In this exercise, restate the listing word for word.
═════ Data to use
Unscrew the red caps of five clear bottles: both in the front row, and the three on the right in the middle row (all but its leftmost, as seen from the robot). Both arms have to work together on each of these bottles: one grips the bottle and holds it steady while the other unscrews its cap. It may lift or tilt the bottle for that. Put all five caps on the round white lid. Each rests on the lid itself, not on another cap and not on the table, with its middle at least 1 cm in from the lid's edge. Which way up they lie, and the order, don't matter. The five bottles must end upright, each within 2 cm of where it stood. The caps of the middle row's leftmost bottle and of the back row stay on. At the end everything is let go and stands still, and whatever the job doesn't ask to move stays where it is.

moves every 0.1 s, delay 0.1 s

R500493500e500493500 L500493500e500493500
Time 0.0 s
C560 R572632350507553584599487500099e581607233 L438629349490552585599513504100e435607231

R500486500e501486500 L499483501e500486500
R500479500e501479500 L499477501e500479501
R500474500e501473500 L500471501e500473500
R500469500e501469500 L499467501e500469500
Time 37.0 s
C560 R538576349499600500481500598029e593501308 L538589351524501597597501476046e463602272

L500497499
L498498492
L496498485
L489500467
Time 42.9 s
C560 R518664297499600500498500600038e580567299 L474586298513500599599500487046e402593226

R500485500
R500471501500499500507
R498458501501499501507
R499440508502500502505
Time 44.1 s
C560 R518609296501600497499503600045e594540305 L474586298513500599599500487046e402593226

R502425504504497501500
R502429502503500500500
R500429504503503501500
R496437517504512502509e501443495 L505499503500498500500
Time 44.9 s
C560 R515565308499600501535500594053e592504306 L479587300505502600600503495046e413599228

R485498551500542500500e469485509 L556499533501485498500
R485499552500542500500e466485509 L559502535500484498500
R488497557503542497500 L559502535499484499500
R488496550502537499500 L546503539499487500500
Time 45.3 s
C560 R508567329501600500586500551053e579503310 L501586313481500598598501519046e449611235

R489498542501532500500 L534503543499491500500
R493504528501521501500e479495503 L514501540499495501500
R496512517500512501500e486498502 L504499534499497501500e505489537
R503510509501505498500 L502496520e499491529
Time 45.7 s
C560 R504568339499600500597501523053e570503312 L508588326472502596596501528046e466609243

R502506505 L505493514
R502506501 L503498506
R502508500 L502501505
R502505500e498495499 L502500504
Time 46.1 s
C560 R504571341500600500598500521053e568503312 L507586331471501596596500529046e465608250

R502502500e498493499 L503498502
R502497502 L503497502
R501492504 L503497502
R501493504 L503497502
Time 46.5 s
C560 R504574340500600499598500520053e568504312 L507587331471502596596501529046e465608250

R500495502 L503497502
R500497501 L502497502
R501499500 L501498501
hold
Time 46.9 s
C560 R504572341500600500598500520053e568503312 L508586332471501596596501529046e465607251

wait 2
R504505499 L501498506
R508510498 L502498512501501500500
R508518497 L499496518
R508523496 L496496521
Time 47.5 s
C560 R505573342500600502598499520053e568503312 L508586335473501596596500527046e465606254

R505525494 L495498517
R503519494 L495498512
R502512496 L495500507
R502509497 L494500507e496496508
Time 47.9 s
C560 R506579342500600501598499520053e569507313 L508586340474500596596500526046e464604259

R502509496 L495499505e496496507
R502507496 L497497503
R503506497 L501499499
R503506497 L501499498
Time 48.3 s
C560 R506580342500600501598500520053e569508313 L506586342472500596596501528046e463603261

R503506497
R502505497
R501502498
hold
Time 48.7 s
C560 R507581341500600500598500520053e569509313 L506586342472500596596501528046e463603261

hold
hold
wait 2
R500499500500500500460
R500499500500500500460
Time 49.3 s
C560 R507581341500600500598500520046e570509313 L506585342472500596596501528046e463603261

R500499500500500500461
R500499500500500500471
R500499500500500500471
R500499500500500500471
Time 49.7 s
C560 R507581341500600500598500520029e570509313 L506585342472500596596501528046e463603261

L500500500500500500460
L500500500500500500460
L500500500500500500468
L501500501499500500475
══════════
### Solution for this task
Unscrew the red caps of five clear bottles: both in the front row, and the three on the right in the middle row (all but its leftmost, as seen from the robot). Both arms have to work together on each of these bottles: one grips the bottle and holds it steady while the other unscrews its cap. It may lift or tilt the bottle for that. Put all five caps on the round white lid. Each rests on the lid itself, not on another cap and not on the table, with its middle at least 1 cm in from the lid's edge. Which way up they lie, and the order, don't matter. The five bottles must end upright, each within 2 cm of where it stood. The caps of the middle row's leftmost bottle and of the back row stay on. At the end everything is let go and stands still, and whatever the job doesn't ask to move stays where it is.

moves every 0.1 s, delay 0.1 s

R500493500e500493500 L500493500e500493500
Time 0.0 s
C560 R572632350507553584599487500099e581607233 L438629349490552585599513504100e435607231

R500486500e501486500 L499483501e500486500
R500479500e501479500 L499477501e500479501
R500474500e501473500 L500471501e500473500
R500469500e501469500 L499467501e500469500
Time 37.0 s
C560 R538576349499600500481500598029e593501308 L538589351524501597597501476046e463602272

L500497499
L498498492
L496498485
L489500467
Time 42.9 s
C560 R518664297499600500498500600038e580567299 L474586298513500599599500487046e402593226

R500485500
R500471501500499500507
R498458501501499501507
R499440508502500502505
Time 44.1 s
C560 R518609296501600497499503600045e594540305 L474586298513500599599500487046e402593226

R502425504504497501500
R502429502503500500500
R500429504503503501500
R496437517504512502509e501443495 L505499503500498500500
Time 44.9 s
C560 R515565308499600501535500594053e592504306 L479587300505502600600503495046e413599228

R485498551500542500500e469485509 L556499533501485498500
R485499552500542500500e466485509 L559502535500484498500
R488497557503542497500 L559502535499484499500
R488496550502537499500 L546503539499487500500
Time 45.3 s
C560 R508567329501600500586500551053e579503310 L501586313481500598598501519046e449611235

R489498542501532500500 L534503543499491500500
R493504528501521501500e479495503 L514501540499495501500
R496512517500512501500e486498502 L504499534499497501500e505489537
R503510509501505498500 L502496520e499491529
Time 45.7 s
C560 R504568339499600500597501523053e570503312 L508588326472502596596501528046e466609243

R502506505 L505493514
R502506501 L503498506
R502508500 L502501505
R502505500e498495499 L502500504
Time 46.1 s
C560 R504571341500600500598500521053e568503312 L507586331471501596596500529046e465608250

R502502500e498493499 L503498502
R502497502 L503497502
R501492504 L503497502
R501493504 L503497502
Time 46.5 s
C560 R504574340500600499598500520053e568504312 L507587331471502596596501529046e465608250

R500495502 L503497502
R500497501 L502497502
R501499500 L501498501
hold
Time 46.9 s
C560 R504572341500600500598500520053e568503312 L508586332471501596596501529046e465607251

wait 2
R504505499 L501498506
R508510498 L502498512501501500500
R508518497 L499496518
R508523496 L496496521
Time 47.5 s
C560 R505573342500600502598499520053e568503312 L508586335473501596596500527046e465606254

R505525494 L495498517
R503519494 L495498512
R502512496 L495500507
R502509497 L494500507e496496508
Time 47.9 s
C560 R506579342500600501598499520053e569507313 L508586340474500596596500526046e464604259

R502509496 L495499505e496496507
R502507496 L497497503
R503506497 L501499499
R503506497 L501499498
Time 48.3 s
C560 R506580342500600501598500520053e569508313 L506586342472500596596501528046e463603261

R503506497
R502505497
R501502498
hold
Time 48.7 s
C560 R507581341500600500598500520053e569509313 L506586342472500596596501528046e463603261

hold
hold
wait 2
R500499500500500500460
R500499500500500500460
Time 49.3 s
C560 R507581341500600500598500520046e570509313 L506585342472500596596501528046e463603261

R500499500500500500461
R500499500500500500471
R500499500500500500471
R500499500500500500471
Time 49.7 s
C560 R507581341500600500598500520029e570509313 L506585342472500596596501528046e463603261

L500500500500500500460
L500500500500500500460
L500500500500500500468
L501500501499500500475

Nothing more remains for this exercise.